Мерси Пенхаллоу вздохнула. Она так хотела воду из Иордана. Святая вода имелась у Рейчел Пенхаллоу, и Мерси всегда ей завидовала. Любой дом благословен, если в нем есть бутылка с водой из Иордана. Тетя Бекки услышала вздох и взглянула на Мерси.
«Мерси, – сказала она, ни с того ни с сего, – а ты помнишь тот забытый пирог, что ты унесла после ужина на серебряной свадьбе Стэнли Пенхаллоу?»
Но Мерси не боялась тетю Бекки. У нее имелись свои душевные силы.
«Да, помню. А ты помнишь, тетя Бекки, как в начале своего замужества впервые зарезала курицу, зажарила ее и подала на стол прямо с внутренностями?»
Никто не осмелился засмеяться, но все были довольны, что Мерси показала свою храбрость. Тетя Бекки спокойно кивнула.

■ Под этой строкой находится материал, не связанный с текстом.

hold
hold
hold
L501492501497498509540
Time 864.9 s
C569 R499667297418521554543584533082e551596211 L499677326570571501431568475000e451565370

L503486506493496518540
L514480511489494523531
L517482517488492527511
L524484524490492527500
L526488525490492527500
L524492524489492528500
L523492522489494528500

«Да, помню, как она воняла! Мы же были за одним столом. Не думаю, что Теодор простил меня за это. А я-то считала, все давным-давно забыто. Разве что-либо забывается? Могут ли люди когда-либо загладить свою вину? Мое почтение тебе, Мерси, но я должна навести порядок еще кое-с-кем. Юниус Пенхаллоу, а ты помнишь, – раз уж Мерси начала копать прошлое – насколько пьян ты был на собственной свадьбе?»

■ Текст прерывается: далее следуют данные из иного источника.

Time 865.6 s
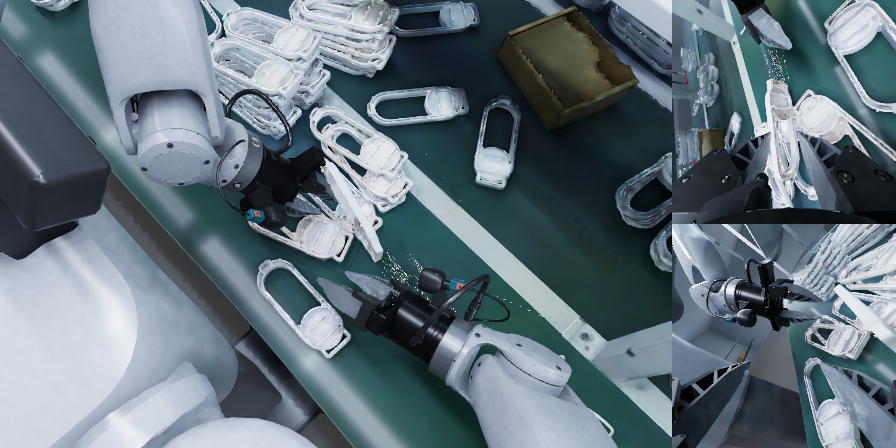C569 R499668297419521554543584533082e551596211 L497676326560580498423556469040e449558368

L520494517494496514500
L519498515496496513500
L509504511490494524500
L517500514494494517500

Юниус Пенхаллоу побагровел, но не мог отрицать правду. Какой смысл оправдываться, сидя рядом с миссис Юниус, что он был так перепуган в утро венчания, что ни за что бы не сумел пройти через это, не напившись? С тех пор он больше не пил, и теперь, будучи старшиной прихода, проповедующим принцип трезвости, ему было нелегко вспоминать о том случае.
«Я не единственный, кто пил в этом клане», – осмелился пробормотать он, невзирая на кувшин.
«Разумеется, нет. Вон там сидит Артемас. Помнишь, Артемас, тот вечер, когда ты явился в церковь в ночной рубашке?»
Артемас, высокий, костлявый, рыжеволосый мужчина, слишком много выпил тогда, чтобы помнить, но всегда хохотал, когда ему напоминали об этом. Он считал это лучшей в мире шуткой.
«Следовало бы сказать спасибо, что на мне было хоть что-то надето», – с усмешкой парировал он.
Миссис Артемас предпочла бы умереть.